Despite vehement opposition through e-mails and protests prior to his UF appearance, Dr. Jack Kevorkian was met with applause and cheers as he discussed criminal-system reform and what he deemed the most important U.S. amendment at the O'Connell Center on Tuesday night.
The speech was postponed for half an hour because the audience of roughly 5,000 people took longer than expected to pack themselves into the venue.
Kevorkian couldn't discuss euthanasia in detail because it would violate his parole terms, he told the audience. His lawyer looked on as he spoke.
But Kevorkian did mention assisted suicide's frequent and accepted use in ancient Greece and Rome.
"I think they were way ahead than we are now," he said.
Today, the government - not the medical community - decides which health practices are acceptable, he said.
"You can't dictate medical procedures by law," Kevorkian said. "They change all the time."
He expressed his disapproval of the legal system, particularly punishment by imprisonment.
The United States needs a more humane legal system, he said.
He suggested a sanctuary system, in which a person accused of a crime is permitted to work out a deal with the victim and his family in private.

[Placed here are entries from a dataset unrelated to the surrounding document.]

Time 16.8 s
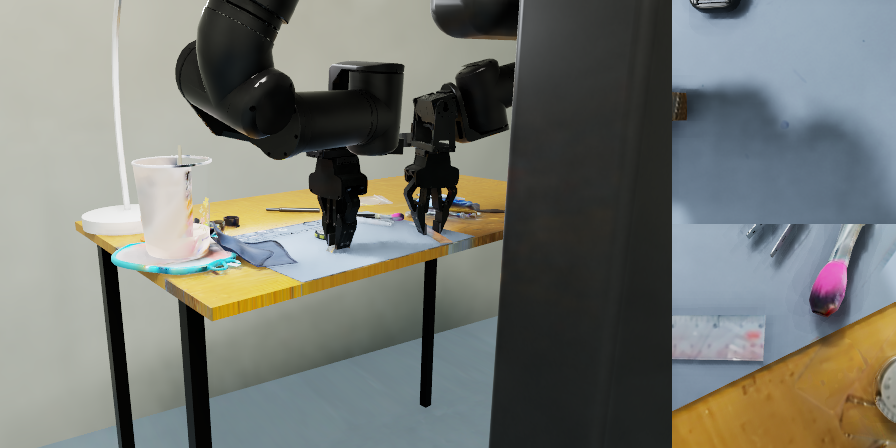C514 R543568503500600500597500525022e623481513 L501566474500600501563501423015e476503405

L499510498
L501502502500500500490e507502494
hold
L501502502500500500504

Imprisonment is a violent punishment, Kevorkian said, and "violence breeds counter-violence."
But he said the biggest problem with the law is its failure to follow the Ninth Amendment.
The amendment, authored by James Madison, the fourth American president, states that U.S. citizens have other rights not listed in the Constitution.
"All law can do is stop you from the right you have naturally," he said. "That amendment is the greatest power in the world."
Because the amendment is often ignored, society has become "tyrannized and sheep-like," Kevorkian added as he waved his fists in the air.
Not all of Kevorkian points were met with support. He evoked a mixture of applause and boos when he spoke out against the voting system.
"Everyone should refuse to vote," he said. "That'll send the tyrant a message."
Using the 2000 presidential election as an example, Kevorkian said presidents are not elected but, rather, appointed.
Black people are the only citizens in the United States with power, he said.
"They're acutely aware of their loss of rights," he said, using slavery as his prime example.
White people must learn to unite, Kevorkian added. When he was booed as he derided various aspects of the law, comparing the United States to Nazi Germany, Kevorkian echoed the sounds of booing into his microphone. At the end of his speech, the audience granted him a standing ovation.
During the question-and-answer session after his speech, Kevorkian said he helped kill about one out of every five patients who asked to die. The ones he turned away didn't show enough medical evidence to justify ending their lives, he said.
Katie Schweiss, an English senior and supporter of Kevorkian, said she was surprised at the speech.
"That was insane," Schweiss said, laughing. "It was not at all what I expected."
Kelly DeLucia, a UF business graduate student, said she's not a Kevorkian supporter, but she's not against his ideas either.
"It was interesting to try to understand his thought process and his belief system," DeLucia said.